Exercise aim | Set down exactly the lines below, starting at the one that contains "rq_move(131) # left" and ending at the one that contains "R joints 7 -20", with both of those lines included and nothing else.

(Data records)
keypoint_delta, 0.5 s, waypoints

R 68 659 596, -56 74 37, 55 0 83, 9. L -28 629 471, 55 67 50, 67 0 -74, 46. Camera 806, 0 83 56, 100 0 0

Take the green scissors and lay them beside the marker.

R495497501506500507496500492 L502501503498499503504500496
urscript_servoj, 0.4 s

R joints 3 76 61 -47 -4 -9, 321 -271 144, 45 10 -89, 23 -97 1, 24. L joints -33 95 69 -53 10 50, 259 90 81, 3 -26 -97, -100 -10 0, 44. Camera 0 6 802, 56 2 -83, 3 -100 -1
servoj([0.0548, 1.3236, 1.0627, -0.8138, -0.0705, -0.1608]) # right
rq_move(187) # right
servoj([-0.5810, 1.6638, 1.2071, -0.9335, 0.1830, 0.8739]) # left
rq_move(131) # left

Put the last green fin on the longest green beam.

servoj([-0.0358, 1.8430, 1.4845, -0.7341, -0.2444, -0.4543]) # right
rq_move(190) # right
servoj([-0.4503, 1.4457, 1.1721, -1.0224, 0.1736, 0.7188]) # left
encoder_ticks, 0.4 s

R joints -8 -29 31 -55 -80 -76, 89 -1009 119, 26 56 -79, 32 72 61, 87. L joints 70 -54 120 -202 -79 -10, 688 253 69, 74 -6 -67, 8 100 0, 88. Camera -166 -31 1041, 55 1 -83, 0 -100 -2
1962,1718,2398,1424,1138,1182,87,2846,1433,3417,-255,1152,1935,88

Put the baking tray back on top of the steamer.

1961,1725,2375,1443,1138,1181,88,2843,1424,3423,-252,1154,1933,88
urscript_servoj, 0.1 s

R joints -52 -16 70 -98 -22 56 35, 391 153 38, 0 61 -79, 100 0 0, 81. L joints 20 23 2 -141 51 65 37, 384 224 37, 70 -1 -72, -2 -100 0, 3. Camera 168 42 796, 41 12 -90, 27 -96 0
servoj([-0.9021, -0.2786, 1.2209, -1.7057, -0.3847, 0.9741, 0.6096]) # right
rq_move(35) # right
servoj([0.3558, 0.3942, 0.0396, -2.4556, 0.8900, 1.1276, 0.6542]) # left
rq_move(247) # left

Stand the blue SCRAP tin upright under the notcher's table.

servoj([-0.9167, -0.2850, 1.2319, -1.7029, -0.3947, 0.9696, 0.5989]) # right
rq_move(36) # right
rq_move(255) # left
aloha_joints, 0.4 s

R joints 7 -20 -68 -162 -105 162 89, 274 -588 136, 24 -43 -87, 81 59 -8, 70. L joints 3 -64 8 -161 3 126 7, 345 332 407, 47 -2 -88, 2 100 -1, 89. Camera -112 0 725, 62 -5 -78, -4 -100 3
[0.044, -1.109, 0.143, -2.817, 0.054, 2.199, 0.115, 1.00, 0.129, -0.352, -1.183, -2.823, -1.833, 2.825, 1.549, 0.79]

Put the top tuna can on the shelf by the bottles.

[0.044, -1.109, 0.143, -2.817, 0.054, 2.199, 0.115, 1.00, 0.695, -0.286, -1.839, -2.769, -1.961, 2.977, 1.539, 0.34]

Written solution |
rq_move(131) # left

Put the last green fin on the longest green beam.

servoj([-0.0358, 1.8430, 1.4845, -0.7341, -0.2444, -0.4543]) # right
rq_move(190) # right
servoj([-0.4503, 1.4457, 1.1721, -1.0224, 0.1736, 0.7188]) # left
encoder_ticks, 0.4 s

R joints -8 -29 31 -55 -80 -76, 89 -1009 119, 26 56 -79, 32 72 61, 87. L joints 70 -54 120 -202 -79 -10, 688 253 69, 74 -6 -67, 8 100 0, 88. Camera -166 -31 1041, 55 1 -83, 0 -100 -2
1962,1718,2398,1424,1138,1182,87,2846,1433,3417,-255,1152,1935,88

Put the baking tray back on top of the steamer.

1961,1725,2375,1443,1138,1181,88,2843,1424,3423,-252,1154,1933,88
urscript_servoj, 0.1 s

R joints -52 -16 70 -98 -22 56 35, 391 153 38, 0 61 -79, 100 0 0, 81. L joints 20 23 2 -141 51 65 37, 384 224 37, 70 -1 -72, -2 -100 0, 3. Camera 168 42 796, 41 12 -90, 27 -96 0
servoj([-0.9021, -0.2786, 1.2209, -1.7057, -0.3847, 0.9741, 0.6096]) # right
rq_move(35) # right
servoj([0.3558, 0.3942, 0.0396, -2.4556, 0.8900, 1.1276, 0.6542]) # left
rq_move(247) # left

Stand the blue SCRAP tin upright under the notcher's table.

servoj([-0.9167, -0.2850, 1.2319, -1.7029, -0.3947, 0.9696, 0.5989]) # right
rq_move(36) # right
rq_move(255) # left
aloha_joints, 0.4 s

R joints 7 -20 -68 -162 -105 162 89, 274 -588 136, 24 -43 -87, 81 59 -8, 70. L joints 3 -64 8 -161 3 126 7, 345 332 407, 47 -2 -88, 2 100 -1, 89. Camera -112 0 725, 62 -5 -78, -4 -100 3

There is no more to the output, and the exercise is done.